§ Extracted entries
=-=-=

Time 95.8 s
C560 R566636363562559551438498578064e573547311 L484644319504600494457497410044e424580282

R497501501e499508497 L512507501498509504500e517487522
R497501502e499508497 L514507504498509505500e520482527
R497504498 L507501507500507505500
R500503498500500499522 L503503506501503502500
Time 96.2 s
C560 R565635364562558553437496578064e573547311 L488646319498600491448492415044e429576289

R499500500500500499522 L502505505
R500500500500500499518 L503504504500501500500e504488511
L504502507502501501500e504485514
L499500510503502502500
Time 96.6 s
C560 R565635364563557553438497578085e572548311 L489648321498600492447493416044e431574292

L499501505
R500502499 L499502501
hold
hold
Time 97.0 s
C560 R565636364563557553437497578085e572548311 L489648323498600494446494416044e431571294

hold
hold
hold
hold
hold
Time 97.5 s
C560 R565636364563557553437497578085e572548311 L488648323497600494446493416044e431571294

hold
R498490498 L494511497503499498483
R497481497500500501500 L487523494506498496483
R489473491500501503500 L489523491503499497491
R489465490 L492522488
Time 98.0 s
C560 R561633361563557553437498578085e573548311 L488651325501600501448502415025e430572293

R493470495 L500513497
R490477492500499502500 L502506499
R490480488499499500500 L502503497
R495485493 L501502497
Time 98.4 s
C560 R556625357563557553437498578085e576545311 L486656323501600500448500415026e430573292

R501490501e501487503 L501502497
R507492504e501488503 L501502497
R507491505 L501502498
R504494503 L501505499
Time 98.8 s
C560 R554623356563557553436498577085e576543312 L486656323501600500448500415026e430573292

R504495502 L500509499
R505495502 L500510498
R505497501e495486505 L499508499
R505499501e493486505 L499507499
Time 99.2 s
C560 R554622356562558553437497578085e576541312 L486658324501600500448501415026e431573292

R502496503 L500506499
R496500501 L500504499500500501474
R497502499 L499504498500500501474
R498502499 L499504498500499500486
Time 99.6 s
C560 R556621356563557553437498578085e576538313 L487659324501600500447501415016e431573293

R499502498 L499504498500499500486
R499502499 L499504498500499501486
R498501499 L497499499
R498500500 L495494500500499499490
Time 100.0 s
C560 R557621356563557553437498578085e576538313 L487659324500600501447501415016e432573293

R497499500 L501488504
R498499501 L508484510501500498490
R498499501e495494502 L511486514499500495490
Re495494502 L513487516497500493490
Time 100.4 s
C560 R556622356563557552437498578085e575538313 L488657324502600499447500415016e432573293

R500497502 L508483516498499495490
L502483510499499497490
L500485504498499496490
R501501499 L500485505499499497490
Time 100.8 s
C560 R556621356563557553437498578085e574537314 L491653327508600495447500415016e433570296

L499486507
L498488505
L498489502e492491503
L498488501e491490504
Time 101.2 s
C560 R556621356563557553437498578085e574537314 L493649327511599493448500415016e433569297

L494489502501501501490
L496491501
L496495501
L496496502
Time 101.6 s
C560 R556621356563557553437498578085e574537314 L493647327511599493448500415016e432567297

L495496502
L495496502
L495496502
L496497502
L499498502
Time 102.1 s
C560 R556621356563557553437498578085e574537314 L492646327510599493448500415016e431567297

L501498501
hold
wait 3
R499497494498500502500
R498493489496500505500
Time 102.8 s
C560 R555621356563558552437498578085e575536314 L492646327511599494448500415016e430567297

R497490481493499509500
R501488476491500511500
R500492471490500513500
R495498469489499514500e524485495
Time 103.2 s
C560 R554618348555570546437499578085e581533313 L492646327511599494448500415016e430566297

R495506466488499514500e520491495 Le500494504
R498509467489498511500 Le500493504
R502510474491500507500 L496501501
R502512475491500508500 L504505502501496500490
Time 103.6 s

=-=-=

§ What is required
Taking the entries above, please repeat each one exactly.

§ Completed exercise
Time 95.8 s
C560 R566636363562559551438498578064e573547311 L484644319504600494457497410044e424580282

R497501501e499508497 L512507501498509504500e517487522
R497501502e499508497 L514507504498509505500e520482527
R497504498 L507501507500507505500
R500503498500500499522 L503503506501503502500
Time 96.2 s
C560 R565635364562558553437496578064e573547311 L488646319498600491448492415044e429576289

R499500500500500499522 L502505505
R500500500500500499518 L503504504500501500500e504488511
L504502507502501501500e504485514
L499500510503502502500
Time 96.6 s
C560 R565635364563557553438497578085e572548311 L489648321498600492447493416044e431574292

L499501505
R500502499 L499502501
hold
hold
Time 97.0 s
C560 R565636364563557553437497578085e572548311 L489648323498600494446494416044e431571294

hold
hold
hold
hold
hold
Time 97.5 s
C560 R565636364563557553437497578085e572548311 L488648323497600494446493416044e431571294

hold
R498490498 L494511497503499498483
R497481497500500501500 L487523494506498496483
R489473491500501503500 L489523491503499497491
R489465490 L492522488
Time 98.0 s
C560 R561633361563557553437498578085e573548311 L488651325501600501448502415025e430572293

R493470495 L500513497
R490477492500499502500 L502506499
R490480488499499500500 L502503497
R495485493 L501502497
Time 98.4 s
C560 R556625357563557553437498578085e576545311 L486656323501600500448500415026e430573292

R501490501e501487503 L501502497
R507492504e501488503 L501502497
R507491505 L501502498
R504494503 L501505499
Time 98.8 s
C560 R554623356563557553436498577085e576543312 L486656323501600500448500415026e430573292

R504495502 L500509499
R505495502 L500510498
R505497501e495486505 L499508499
R505499501e493486505 L499507499
Time 99.2 s
C560 R554622356562558553437497578085e576541312 L486658324501600500448501415026e431573292

R502496503 L500506499
R496500501 L500504499500500501474
R497502499 L499504498500500501474
R498502499 L499504498500499500486
Time 99.6 s
C560 R556621356563557553437498578085e576538313 L487659324501600500447501415016e431573293

R499502498 L499504498500499500486
R499502499 L499504498500499501486
R498501499 L497499499
R498500500 L495494500500499499490
Time 100.0 s
C560 R557621356563557553437498578085e576538313 L487659324500600501447501415016e432573293

R497499500 L501488504
R498499501 L508484510501500498490
R498499501e495494502 L511486514499500495490
Re495494502 L513487516497500493490
Time 100.4 s
C560 R556622356563557552437498578085e575538313 L488657324502600499447500415016e432573293

R500497502 L508483516498499495490
L502483510499499497490
L500485504498499496490
R501501499 L500485505499499497490
Time 100.8 s
C560 R556621356563557553437498578085e574537314 L491653327508600495447500415016e433570296

L499486507
L498488505
L498489502e492491503
L498488501e491490504
Time 101.2 s
C560 R556621356563557553437498578085e574537314 L493649327511599493448500415016e433569297

L494489502501501501490
L496491501
L496495501
L496496502
Time 101.6 s
C560 R556621356563557553437498578085e574537314 L493647327511599493448500415016e432567297

L495496502
L495496502
L495496502
L496497502
L499498502
Time 102.1 s
C560 R556621356563557553437498578085e574537314 L492646327510599493448500415016e431567297

L501498501
hold
wait 3
R499497494498500502500
R498493489496500505500
Time 102.8 s
C560 R555621356563558552437498578085e575536314 L492646327511599494448500415016e430567297

R497490481493499509500
R501488476491500511500
R500492471490500513500
R495498469489499514500e524485495
Time 103.2 s
C560 R554618348555570546437499578085e581533313 L492646327511599494448500415016e430566297

R495506466488499514500e520491495 Le500494504
R498509467489498511500 Le500493504
R502510474491500507500 L496501501
R502512475491500508500 L504505502501496500490
Time 103.6 s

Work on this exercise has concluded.